Elijah Anderson, now a sociology professor at Yale, spent several years in the 1990s documenting street law in a poor African American neighborhood in Philadelphia for his book Code of the Street: Decency, Violence, and the Moral Life of the Inner City. Anderson describes street laws as a response to alienation and racial discrimination by those who make and enforce America’s mainstream laws (namely the police and the judicial system).
Street law governs “interpersonal public behavior, particularly violence,” Anderson wrote. It is a form of communication whose nature “is largely determined by the demands of the circumstances but can include facial expressions, gait, and verbal expressions.”3 Joseph, would stick his hand in his coat pocket as if he were about to pull a gun. . . . The whole neighborhood was watching. If you don’t have a gun, you don’t play like you have a gun. You pull a gun, you use it.
For people like Bruce, who have lived in poor, violent environments all their lives, these laws provide safety, “for if they are bothered, not only may they face physical danger, but they will have been disgraced or ‘dissed’ (disrespected).”4
After listening to Bruce’s story I wasn’t surprised to read in a 2009 Department of Justice study—which followed up on Anderson’s findings—that “a youth’s expressed street code attitude is a developmental predictor of violent behavior.”5 What struck me was that the street code didn’t loosen its grip in prison. I now understood what Bruce told me when we first started talking. He said, “You are coming from a crime-infested environment. You are familiar with the people [in prison] and their lifestyle. They were doing the same thing as you were doing in your neighborhood. We all know each other from the street.”

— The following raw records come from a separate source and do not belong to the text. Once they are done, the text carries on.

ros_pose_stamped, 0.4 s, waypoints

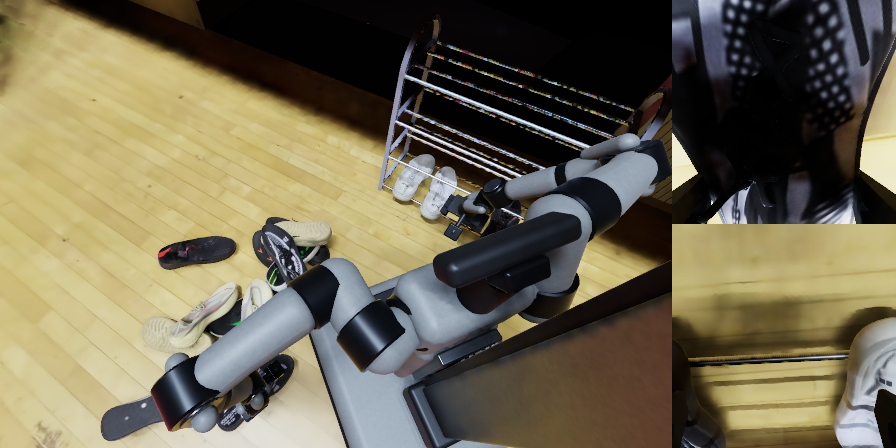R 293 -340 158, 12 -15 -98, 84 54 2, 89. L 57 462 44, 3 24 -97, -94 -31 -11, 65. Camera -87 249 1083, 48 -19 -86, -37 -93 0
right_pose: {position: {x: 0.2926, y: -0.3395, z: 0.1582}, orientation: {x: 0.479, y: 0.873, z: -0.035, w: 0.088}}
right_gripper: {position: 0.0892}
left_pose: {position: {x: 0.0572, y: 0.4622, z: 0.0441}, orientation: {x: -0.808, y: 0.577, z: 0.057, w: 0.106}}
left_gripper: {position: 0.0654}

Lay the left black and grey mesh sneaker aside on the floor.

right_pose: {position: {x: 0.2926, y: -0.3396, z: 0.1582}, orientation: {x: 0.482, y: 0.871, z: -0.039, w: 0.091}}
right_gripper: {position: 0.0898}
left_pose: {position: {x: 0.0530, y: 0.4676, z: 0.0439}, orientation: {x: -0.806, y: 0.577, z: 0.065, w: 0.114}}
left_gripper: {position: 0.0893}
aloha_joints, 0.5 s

Dismissing your moral code and thinking in an environment that, whenever you take a step forward, pushes you back seems almost impossible. Yet being able to control your impulses, feel empathy, and take responsibility for your actions is the first step toward rehabilitation, the first step necessary to return to and function in mainstream society. Naturally, I wondered who or what taught Bruce alternative ways of thinking. And since I came to see conditioning, violence, and rehabilitation as tightly intertwined, I also wondered how exactly he came to think the way he did in the first place.